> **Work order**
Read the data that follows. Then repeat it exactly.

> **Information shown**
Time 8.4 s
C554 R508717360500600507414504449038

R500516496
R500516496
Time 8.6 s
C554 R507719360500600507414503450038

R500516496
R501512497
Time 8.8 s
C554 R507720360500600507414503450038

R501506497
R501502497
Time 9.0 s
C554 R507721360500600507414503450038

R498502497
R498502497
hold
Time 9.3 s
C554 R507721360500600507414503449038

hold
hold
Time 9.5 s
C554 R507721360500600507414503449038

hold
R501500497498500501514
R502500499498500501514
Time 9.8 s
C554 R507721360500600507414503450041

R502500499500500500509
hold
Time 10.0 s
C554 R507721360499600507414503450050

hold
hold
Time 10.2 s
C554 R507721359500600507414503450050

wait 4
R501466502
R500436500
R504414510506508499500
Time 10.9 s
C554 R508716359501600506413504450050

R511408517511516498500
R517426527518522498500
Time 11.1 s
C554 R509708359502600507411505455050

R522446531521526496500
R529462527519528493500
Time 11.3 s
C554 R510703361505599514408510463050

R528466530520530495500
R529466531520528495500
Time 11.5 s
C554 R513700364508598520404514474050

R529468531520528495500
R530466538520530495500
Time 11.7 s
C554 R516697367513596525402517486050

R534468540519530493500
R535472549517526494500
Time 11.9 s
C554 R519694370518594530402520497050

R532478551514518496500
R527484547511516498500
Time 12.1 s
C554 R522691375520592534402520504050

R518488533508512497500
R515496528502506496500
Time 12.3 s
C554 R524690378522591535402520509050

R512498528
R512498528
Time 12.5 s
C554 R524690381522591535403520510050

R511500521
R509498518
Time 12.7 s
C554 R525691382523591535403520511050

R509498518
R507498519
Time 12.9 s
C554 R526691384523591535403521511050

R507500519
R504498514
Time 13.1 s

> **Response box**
Time 8.4 s
C554 R508717360500600507414504449038

R500516496
R500516496
Time 8.6 s
C554 R507719360500600507414503450038

R500516496
R501512497
Time 8.8 s
C554 R507720360500600507414503450038

R501506497
R501502497
Time 9.0 s
C554 R507721360500600507414503450038

R498502497
R498502497
hold
Time 9.3 s
C554 R507721360500600507414503449038

hold
hold
Time 9.5 s
C554 R507721360500600507414503449038

hold
R501500497498500501514
R502500499498500501514
Time 9.8 s
C554 R507721360500600507414503450041

R502500499500500500509
hold
Time 10.0 s
C554 R507721360499600507414503450050

hold
hold
Time 10.2 s
C554 R507721359500600507414503450050

wait 4
R501466502
R500436500
R504414510506508499500
Time 10.9 s
C554 R508716359501600506413504450050

R511408517511516498500
R517426527518522498500
Time 11.1 s
C554 R509708359502600507411505455050

R522446531521526496500
R529462527519528493500
Time 11.3 s
C554 R510703361505599514408510463050

R528466530520530495500
R529466531520528495500
Time 11.5 s
C554 R513700364508598520404514474050

R529468531520528495500
R530466538520530495500
Time 11.7 s
C554 R516697367513596525402517486050

R534468540519530493500
R535472549517526494500
Time 11.9 s
C554 R519694370518594530402520497050

R532478551514518496500
R527484547511516498500
Time 12.1 s
C554 R522691375520592534402520504050

R518488533508512497500
R515496528502506496500
Time 12.3 s
C554 R524690378522591535402520509050

R512498528
R512498528
Time 12.5 s
C554 R524690381522591535403520510050

R511500521
R509498518
Time 12.7 s
C554 R525691382523591535403520511050

R509498518
R507498519
Time 12.9 s
C554 R526691384523591535403521511050

R507500519
R504498514
Time 13.1 s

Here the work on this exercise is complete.